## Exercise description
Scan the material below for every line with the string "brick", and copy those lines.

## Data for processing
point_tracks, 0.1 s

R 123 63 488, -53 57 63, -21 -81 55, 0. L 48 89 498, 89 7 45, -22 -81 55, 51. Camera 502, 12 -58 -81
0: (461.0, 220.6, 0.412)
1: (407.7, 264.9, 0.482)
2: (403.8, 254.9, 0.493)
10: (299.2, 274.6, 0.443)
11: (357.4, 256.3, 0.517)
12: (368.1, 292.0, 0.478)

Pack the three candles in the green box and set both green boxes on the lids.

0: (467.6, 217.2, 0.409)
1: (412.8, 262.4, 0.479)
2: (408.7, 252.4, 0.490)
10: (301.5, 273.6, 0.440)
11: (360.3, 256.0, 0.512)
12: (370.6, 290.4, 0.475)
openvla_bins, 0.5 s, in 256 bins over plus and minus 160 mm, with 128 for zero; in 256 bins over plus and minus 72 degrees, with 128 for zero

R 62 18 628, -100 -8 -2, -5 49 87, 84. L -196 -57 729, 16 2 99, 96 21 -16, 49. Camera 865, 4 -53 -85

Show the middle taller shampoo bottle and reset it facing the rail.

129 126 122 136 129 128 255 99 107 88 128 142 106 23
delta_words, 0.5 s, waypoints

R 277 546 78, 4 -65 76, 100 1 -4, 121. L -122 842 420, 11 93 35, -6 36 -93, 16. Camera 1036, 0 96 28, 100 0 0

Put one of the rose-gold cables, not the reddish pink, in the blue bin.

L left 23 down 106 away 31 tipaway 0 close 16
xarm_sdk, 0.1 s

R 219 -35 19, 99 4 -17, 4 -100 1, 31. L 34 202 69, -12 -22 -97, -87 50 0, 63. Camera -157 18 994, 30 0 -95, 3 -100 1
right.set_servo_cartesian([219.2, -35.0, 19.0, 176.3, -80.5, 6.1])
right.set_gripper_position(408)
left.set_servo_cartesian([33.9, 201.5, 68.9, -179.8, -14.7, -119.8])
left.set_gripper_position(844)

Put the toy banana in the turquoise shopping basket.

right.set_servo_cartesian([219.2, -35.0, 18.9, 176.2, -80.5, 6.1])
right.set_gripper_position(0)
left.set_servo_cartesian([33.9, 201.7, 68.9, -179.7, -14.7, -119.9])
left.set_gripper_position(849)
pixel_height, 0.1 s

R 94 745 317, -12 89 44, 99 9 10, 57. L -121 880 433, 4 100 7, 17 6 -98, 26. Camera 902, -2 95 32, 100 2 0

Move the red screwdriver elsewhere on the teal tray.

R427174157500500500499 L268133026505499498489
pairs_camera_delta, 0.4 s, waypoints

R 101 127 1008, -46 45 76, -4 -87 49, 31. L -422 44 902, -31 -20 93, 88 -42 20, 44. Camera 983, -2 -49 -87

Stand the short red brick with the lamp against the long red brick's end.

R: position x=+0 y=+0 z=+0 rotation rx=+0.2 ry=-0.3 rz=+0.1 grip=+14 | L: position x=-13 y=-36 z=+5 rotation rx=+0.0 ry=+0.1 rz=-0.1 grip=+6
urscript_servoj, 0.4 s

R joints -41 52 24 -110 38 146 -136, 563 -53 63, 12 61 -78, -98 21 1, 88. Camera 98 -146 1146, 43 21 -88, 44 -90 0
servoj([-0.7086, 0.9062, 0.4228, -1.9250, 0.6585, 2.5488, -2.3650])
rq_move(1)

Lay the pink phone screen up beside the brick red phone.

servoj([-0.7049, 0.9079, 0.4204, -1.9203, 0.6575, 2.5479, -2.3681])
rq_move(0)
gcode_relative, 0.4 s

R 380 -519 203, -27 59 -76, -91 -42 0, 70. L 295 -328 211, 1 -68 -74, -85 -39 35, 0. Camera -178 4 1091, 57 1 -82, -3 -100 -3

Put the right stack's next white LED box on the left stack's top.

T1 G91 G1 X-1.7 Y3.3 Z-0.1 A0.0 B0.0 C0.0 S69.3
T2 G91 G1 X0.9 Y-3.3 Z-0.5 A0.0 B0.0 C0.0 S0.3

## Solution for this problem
Stand the short red brick with the lamp against the long red brick's end.
Lay the pink phone screen up beside the brick red phone.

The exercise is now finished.